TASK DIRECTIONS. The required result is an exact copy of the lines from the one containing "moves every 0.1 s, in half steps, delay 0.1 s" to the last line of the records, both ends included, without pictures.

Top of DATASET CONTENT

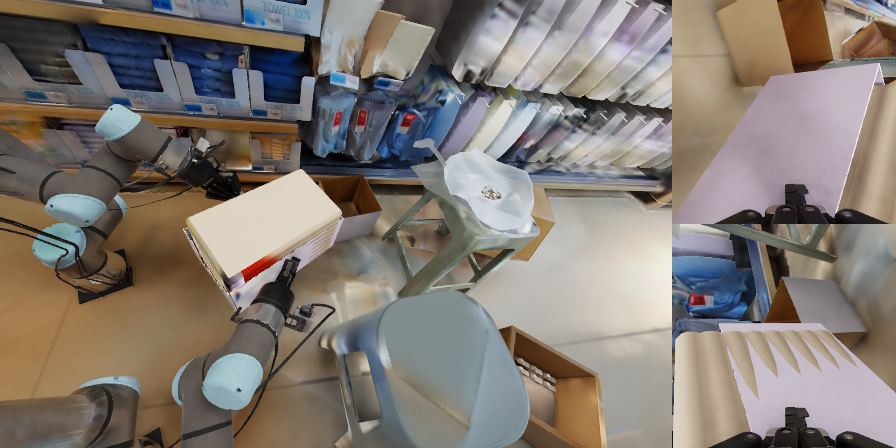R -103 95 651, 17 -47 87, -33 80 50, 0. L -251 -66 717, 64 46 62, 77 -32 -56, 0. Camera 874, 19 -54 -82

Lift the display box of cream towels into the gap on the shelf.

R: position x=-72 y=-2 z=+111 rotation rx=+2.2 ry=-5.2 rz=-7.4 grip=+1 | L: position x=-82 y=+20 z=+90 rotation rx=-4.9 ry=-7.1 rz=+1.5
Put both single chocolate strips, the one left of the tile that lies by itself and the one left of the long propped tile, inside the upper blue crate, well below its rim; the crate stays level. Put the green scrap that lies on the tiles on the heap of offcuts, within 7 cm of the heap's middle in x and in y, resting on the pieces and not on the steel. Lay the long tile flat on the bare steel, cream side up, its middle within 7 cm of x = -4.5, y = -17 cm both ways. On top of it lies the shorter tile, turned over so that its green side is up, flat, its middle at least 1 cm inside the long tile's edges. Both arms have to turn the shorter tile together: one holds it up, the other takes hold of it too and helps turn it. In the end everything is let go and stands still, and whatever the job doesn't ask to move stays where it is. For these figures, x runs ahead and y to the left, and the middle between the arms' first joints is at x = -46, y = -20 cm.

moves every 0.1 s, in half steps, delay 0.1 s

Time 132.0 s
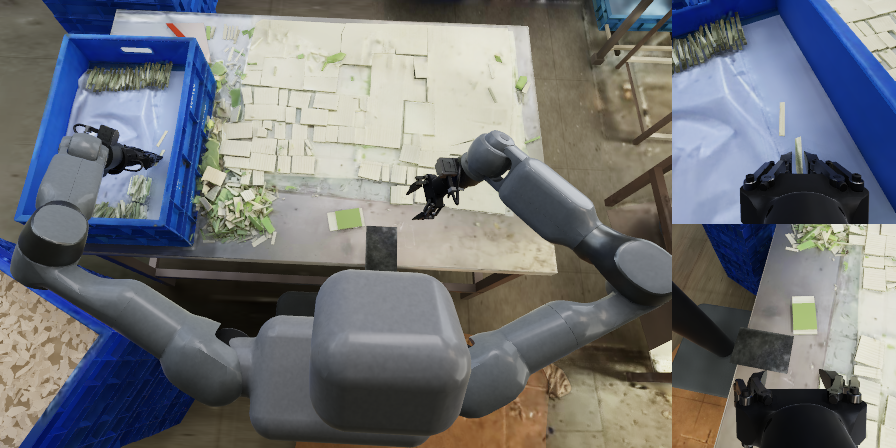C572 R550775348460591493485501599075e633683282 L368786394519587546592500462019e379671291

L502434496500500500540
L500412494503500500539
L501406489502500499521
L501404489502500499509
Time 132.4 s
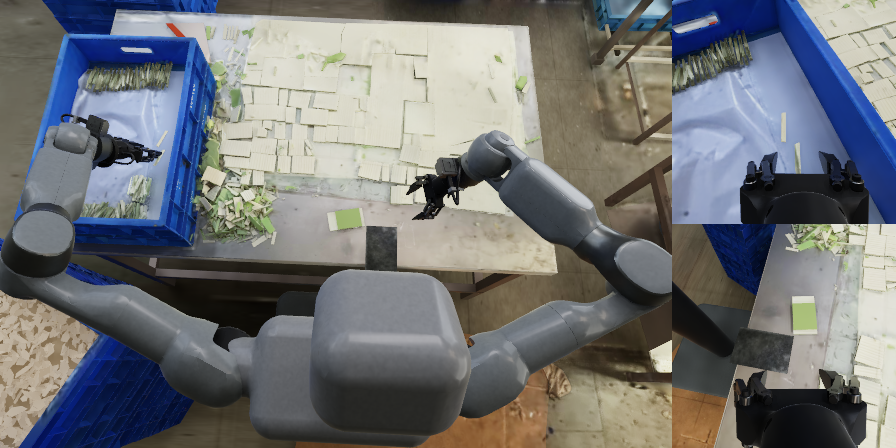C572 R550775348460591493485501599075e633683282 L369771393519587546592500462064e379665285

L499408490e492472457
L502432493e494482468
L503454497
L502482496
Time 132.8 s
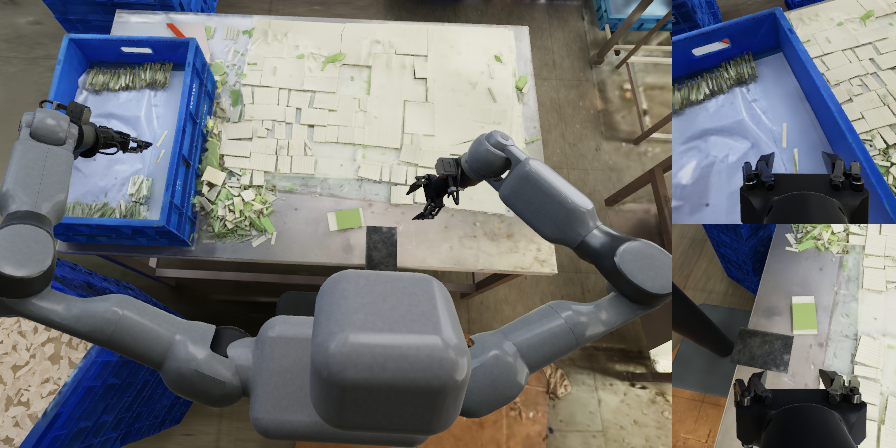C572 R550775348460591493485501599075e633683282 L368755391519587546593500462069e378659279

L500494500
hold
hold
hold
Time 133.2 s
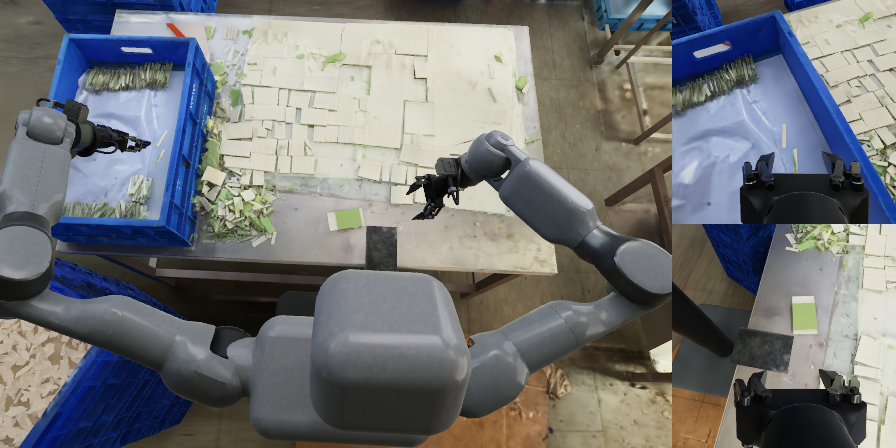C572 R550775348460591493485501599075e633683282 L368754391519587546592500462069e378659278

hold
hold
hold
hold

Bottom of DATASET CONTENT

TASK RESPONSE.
moves every 0.1 s, in half steps, delay 0.1 s

Time 132.0 s
C572 R550775348460591493485501599075e633683282 L368786394519587546592500462019e379671291

L502434496500500500540
L500412494503500500539
L501406489502500499521
L501404489502500499509
Time 132.4 s
C572 R550775348460591493485501599075e633683282 L369771393519587546592500462064e379665285

L499408490e492472457
L502432493e494482468
L503454497
L502482496
Time 132.8 s
C572 R550775348460591493485501599075e633683282 L368755391519587546593500462069e378659279

L500494500
hold
hold
hold
Time 133.2 s
C572 R550775348460591493485501599075e633683282 L368754391519587546592500462069e378659278

hold
hold
hold
hold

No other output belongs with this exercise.